The most obvious takeaway from this year is that Black Thursday has now gone mainstream. Most stores are now open on Thanksgiving day, at least in the evening. The former ritual of having to wait out in the cold for a 5am Friday opening is gone forever. Walmart reformed their practices after someone was trampled to death a few years back. Therefore, it’s not Black Friday anymore, in the last two years the holiday has become Black Thursday. Retailers are selling enough on Thanksgiving Day itself to rebound themselves into the fiscal black hours before the sixth day of the week dawns. For instance, our entire Walmart booty, as well as the frantically acquired largesses of tens of thousands of other Portlanders, were all purchased by 10:15 pm Thursday.

After that we were off to the packed Troutdale Outlet Mall, “The Troutlet,” which had every parking spot full and lots of parking seekers circling the lot in their cars and waiting for someone to leave and vacate a space. The Dickensian-themed carolers were back this year and in finer form than ever. “Why lies He in such mean estate?” they asked me in song. I had no answer. Every store was open, including the Christian book store and the uniform store which only sells medical scrubs. (My wife got a deal on some scrubs.)

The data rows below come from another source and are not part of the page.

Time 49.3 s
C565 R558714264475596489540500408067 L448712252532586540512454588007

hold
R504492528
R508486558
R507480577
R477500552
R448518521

She had the most fun, and perhaps got the best bargains of the night, at Gateway Mall Kohl’s, our last stop of the night/morning. Opening at midnight, there were still plenty of discounted clothes, towels and bedsheets to be devoured when she arrived around one. She rocked the discounts inside while I struggled to stay awake in the car typing this report. Eventually I had to give up this screed and surrender to a nap. At 2:30 am, flush with the satisfaction of extensive white sale values, my lovely wife returned to the car, awakened me, and we went home, much earlier than usual, yet having scored better deals than in previous years.